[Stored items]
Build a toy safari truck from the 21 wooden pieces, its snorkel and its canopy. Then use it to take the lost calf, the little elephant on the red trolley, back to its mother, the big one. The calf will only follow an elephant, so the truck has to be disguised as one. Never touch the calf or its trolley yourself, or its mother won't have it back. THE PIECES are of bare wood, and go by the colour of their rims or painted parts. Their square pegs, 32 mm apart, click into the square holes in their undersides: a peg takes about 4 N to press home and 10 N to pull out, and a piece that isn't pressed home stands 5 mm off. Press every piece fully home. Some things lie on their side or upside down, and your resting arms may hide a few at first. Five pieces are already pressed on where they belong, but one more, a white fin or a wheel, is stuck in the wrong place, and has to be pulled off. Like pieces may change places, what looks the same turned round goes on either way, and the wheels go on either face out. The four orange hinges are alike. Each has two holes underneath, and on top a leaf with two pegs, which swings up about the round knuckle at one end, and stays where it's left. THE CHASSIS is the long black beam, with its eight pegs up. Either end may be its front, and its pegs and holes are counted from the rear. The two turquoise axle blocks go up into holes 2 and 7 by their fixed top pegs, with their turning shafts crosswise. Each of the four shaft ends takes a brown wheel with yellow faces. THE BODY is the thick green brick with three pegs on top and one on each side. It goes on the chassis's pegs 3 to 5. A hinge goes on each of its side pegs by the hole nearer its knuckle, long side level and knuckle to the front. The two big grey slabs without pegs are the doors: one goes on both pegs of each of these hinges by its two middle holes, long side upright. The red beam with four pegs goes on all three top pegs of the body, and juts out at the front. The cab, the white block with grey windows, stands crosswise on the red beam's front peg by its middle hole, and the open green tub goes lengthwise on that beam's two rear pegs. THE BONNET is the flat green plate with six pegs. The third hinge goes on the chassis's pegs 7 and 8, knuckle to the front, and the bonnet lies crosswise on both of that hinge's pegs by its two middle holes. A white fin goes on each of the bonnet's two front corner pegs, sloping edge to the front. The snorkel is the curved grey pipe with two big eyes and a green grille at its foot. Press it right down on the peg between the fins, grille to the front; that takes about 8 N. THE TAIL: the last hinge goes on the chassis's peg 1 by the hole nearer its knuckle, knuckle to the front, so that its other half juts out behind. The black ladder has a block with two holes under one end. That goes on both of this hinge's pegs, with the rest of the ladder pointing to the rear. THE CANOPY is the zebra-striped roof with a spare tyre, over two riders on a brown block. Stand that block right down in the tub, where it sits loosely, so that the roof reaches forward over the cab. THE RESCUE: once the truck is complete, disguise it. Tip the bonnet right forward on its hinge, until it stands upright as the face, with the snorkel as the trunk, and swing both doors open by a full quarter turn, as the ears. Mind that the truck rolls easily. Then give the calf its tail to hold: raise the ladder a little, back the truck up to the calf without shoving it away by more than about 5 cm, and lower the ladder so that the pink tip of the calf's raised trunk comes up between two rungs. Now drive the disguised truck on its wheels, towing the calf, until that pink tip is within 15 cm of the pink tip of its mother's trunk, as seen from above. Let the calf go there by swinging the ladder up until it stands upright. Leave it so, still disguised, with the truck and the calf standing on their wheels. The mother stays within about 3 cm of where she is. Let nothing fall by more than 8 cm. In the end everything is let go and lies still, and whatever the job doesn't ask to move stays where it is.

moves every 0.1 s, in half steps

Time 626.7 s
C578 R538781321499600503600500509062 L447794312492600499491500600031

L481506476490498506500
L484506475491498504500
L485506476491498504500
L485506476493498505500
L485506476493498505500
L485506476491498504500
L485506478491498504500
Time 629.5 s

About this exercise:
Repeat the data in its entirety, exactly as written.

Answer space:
Build a toy safari truck from the 21 wooden pieces, its snorkel and its canopy. Then use it to take the lost calf, the little elephant on the red trolley, back to its mother, the big one. The calf will only follow an elephant, so the truck has to be disguised as one. Never touch the calf or its trolley yourself, or its mother won't have it back. THE PIECES are of bare wood, and go by the colour of their rims or painted parts. Their square pegs, 32 mm apart, click into the square holes in their undersides: a peg takes about 4 N to press home and 10 N to pull out, and a piece that isn't pressed home stands 5 mm off. Press every piece fully home. Some things lie on their side or upside down, and your resting arms may hide a few at first. Five pieces are already pressed on where they belong, but one more, a white fin or a wheel, is stuck in the wrong place, and has to be pulled off. Like pieces may change places, what looks the same turned round goes on either way, and the wheels go on either face out. The four orange hinges are alike. Each has two holes underneath, and on top a leaf with two pegs, which swings up about the round knuckle at one end, and stays where it's left. THE CHASSIS is the long black beam, with its eight pegs up. Either end may be its front, and its pegs and holes are counted from the rear. The two turquoise axle blocks go up into holes 2 and 7 by their fixed top pegs, with their turning shafts crosswise. Each of the four shaft ends takes a brown wheel with yellow faces. THE BODY is the thick green brick with three pegs on top and one on each side. It goes on the chassis's pegs 3 to 5. A hinge goes on each of its side pegs by the hole nearer its knuckle, long side level and knuckle to the front. The two big grey slabs without pegs are the doors: one goes on both pegs of each of these hinges by its two middle holes, long side upright. The red beam with four pegs goes on all three top pegs of the body, and juts out at the front. The cab, the white block with grey windows, stands crosswise on the red beam's front peg by its middle hole, and the open green tub goes lengthwise on that beam's two rear pegs. THE BONNET is the flat green plate with six pegs. The third hinge goes on the chassis's pegs 7 and 8, knuckle to the front, and the bonnet lies crosswise on both of that hinge's pegs by its two middle holes. A white fin goes on each of the bonnet's two front corner pegs, sloping edge to the front. The snorkel is the curved grey pipe with two big eyes and a green grille at its foot. Press it right down on the peg between the fins, grille to the front; that takes about 8 N. THE TAIL: the last hinge goes on the chassis's peg 1 by the hole nearer its knuckle, knuckle to the front, so that its other half juts out behind. The black ladder has a block with two holes under one end. That goes on both of this hinge's pegs, with the rest of the ladder pointing to the rear. THE CANOPY is the zebra-striped roof with a spare tyre, over two riders on a brown block. Stand that block right down in the tub, where it sits loosely, so that the roof reaches forward over the cab. THE RESCUE: once the truck is complete, disguise it. Tip the bonnet right forward on its hinge, until it stands upright as the face, with the snorkel as the trunk, and swing both doors open by a full quarter turn, as the ears. Mind that the truck rolls easily. Then give the calf its tail to hold: raise the ladder a little, back the truck up to the calf without shoving it away by more than about 5 cm, and lower the ladder so that the pink tip of the calf's raised trunk comes up between two rungs. Now drive the disguised truck on its wheels, towing the calf, until that pink tip is within 15 cm of the pink tip of its mother's trunk, as seen from above. Let the calf go there by swinging the ladder up until it stands upright. Leave it so, still disguised, with the truck and the calf standing on their wheels. The mother stays within about 3 cm of where she is. Let nothing fall by more than 8 cm. In the end everything is let go and lies still, and whatever the job doesn't ask to move stays where it is.

moves every 0.1 s, in half steps

Time 626.7 s
C578 R538781321499600503600500509062 L447794312492600499491500600031

L481506476490498506500
L484506475491498504500
L485506476491498504500
L485506476493498505500
L485506476493498505500
L485506476491498504500
L485506478491498504500
Time 629.5 s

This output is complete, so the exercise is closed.